The owners of Pier 1 Imports/Canada, a U.S. based company just don’t get it. Pier 1 has opted not to engage itself in the annual Royal Canadian Legion Poppy Campaign.

As partner in the small but growing number of businesses across Canada abandoning the annual poppy drive, the corporate giant both catalogues and categorizes the sale of Remembrance Day poppies as just another charity.

Our veterans may not be part of the YUPPIE crowd buying Pier 1’s anti-stress bath salts and candles, but they fought for our country, earning the rest of us liberty and justice. Their sacrifice did not end with World War 11 but continues today in places like Afghanistan.

It can be said that if there were no war veterans, there would be no ringing tills at Pier 1.

Only the most hardened souls among us could turn their backs on the thousands of veterans and Legion volunteers who turn out year after year in any kind of weather with their plastic poppy pins.
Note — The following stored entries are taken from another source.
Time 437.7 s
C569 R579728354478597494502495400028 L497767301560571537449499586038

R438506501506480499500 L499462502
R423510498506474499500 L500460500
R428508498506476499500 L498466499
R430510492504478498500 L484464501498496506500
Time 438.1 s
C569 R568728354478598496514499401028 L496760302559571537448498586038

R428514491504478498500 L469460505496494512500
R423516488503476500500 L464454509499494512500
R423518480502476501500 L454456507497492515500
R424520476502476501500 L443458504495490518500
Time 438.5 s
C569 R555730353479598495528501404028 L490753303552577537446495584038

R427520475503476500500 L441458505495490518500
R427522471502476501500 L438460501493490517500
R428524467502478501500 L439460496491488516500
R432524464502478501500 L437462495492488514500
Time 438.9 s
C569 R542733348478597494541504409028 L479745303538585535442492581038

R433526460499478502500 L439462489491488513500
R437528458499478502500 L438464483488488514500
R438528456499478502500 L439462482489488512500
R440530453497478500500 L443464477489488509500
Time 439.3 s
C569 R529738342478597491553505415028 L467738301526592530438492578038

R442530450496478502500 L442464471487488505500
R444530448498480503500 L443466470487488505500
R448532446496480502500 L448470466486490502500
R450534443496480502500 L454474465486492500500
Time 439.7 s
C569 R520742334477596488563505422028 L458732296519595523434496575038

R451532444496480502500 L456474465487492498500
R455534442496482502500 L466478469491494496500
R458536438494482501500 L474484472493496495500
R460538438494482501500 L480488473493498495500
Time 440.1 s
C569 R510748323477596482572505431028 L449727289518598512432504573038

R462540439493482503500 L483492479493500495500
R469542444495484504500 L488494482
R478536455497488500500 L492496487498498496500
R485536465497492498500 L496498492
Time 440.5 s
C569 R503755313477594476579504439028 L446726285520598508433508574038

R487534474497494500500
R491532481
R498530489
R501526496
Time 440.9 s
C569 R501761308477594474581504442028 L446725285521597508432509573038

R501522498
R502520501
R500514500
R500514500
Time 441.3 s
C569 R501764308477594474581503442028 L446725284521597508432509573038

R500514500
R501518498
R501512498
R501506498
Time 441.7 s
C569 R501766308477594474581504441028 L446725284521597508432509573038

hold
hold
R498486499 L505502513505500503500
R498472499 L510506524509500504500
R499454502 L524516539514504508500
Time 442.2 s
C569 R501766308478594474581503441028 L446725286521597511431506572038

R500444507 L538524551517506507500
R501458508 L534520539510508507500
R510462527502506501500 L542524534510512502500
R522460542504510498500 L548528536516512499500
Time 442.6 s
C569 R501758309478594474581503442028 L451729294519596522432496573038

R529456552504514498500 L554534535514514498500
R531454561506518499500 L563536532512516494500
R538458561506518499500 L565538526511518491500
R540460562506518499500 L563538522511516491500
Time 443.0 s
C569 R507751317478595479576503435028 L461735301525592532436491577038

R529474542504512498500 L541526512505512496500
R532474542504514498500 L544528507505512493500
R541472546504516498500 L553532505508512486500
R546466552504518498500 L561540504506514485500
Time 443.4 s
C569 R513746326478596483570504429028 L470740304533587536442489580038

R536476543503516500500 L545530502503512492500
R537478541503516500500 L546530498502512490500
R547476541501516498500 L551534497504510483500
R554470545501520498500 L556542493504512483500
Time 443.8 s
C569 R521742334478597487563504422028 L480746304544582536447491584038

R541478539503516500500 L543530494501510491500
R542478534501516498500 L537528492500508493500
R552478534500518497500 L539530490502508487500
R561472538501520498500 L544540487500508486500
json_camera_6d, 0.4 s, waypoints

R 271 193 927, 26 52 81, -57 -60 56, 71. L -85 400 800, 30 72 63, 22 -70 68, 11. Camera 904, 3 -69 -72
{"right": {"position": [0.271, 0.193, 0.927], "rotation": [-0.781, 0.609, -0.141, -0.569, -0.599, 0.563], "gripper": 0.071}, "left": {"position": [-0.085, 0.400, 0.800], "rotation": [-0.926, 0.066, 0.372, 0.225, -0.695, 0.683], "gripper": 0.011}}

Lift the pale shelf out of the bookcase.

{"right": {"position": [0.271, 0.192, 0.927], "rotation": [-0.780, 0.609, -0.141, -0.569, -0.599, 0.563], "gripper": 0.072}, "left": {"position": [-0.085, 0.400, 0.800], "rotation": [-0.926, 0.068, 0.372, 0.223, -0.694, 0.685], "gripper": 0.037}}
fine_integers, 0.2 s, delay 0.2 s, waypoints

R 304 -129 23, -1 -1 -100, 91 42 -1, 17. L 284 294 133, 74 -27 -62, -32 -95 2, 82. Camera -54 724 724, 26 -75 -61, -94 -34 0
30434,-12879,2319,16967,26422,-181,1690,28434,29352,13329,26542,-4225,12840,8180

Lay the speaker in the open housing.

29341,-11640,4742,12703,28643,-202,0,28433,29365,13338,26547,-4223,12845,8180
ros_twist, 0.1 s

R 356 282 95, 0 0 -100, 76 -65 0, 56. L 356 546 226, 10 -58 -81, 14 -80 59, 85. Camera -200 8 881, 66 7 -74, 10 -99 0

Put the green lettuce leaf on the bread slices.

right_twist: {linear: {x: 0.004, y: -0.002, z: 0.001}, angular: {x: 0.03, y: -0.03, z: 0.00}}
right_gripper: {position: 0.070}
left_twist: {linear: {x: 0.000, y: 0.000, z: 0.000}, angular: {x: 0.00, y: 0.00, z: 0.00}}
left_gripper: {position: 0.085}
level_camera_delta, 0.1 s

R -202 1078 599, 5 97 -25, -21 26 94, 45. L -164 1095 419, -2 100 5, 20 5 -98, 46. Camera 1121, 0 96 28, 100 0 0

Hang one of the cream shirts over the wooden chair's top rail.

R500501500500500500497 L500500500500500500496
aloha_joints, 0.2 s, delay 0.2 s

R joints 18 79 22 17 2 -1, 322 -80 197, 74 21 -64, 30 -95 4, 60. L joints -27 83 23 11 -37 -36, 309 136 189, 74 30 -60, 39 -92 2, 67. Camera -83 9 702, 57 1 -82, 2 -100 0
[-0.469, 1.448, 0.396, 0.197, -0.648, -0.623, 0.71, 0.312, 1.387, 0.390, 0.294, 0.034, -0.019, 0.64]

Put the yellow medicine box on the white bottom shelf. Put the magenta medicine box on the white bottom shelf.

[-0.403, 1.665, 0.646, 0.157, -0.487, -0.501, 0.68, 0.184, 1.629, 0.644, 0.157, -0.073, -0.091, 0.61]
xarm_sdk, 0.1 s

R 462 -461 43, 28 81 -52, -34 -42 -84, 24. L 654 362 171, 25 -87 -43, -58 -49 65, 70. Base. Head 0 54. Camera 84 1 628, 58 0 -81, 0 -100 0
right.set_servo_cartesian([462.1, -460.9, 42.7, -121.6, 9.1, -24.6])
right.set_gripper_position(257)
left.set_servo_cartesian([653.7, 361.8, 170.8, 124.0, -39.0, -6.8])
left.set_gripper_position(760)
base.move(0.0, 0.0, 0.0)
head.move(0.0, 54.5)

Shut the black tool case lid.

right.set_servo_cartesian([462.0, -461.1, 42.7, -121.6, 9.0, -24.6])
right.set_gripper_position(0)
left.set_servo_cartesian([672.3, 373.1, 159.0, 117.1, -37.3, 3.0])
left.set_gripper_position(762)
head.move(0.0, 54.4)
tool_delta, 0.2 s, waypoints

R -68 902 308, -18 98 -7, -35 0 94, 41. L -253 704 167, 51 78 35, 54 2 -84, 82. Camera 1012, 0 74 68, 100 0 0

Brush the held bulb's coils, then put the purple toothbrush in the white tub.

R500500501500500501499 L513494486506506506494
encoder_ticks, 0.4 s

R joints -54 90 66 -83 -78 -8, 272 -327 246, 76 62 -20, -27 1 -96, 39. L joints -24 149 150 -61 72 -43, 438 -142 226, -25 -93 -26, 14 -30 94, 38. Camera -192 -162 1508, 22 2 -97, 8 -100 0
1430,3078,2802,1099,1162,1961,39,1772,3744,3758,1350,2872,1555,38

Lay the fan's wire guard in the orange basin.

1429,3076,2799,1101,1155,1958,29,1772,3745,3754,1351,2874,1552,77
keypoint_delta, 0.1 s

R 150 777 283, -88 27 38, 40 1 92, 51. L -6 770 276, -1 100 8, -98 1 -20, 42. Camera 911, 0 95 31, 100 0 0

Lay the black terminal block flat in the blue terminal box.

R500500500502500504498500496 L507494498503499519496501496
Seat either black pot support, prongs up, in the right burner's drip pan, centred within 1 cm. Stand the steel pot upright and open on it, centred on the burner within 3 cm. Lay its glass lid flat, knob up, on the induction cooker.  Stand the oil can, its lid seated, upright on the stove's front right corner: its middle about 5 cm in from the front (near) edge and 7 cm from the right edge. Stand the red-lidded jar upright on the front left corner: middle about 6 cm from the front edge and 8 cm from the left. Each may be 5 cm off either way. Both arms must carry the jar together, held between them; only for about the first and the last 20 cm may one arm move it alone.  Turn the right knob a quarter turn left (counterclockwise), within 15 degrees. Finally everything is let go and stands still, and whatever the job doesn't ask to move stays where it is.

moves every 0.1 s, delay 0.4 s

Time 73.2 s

Public outrage forced Home Depot to change its policy last year after 71-year-old Ken Cook was unceremoniously turfed from the paved lot of the hardware superstore. That move brought veterans and volunteers in out of the cold to sell poppies at front-of-store cash desks.

The Pickering public library board was forced to rethink a decision that saw poppy sales banned from all five of its branches.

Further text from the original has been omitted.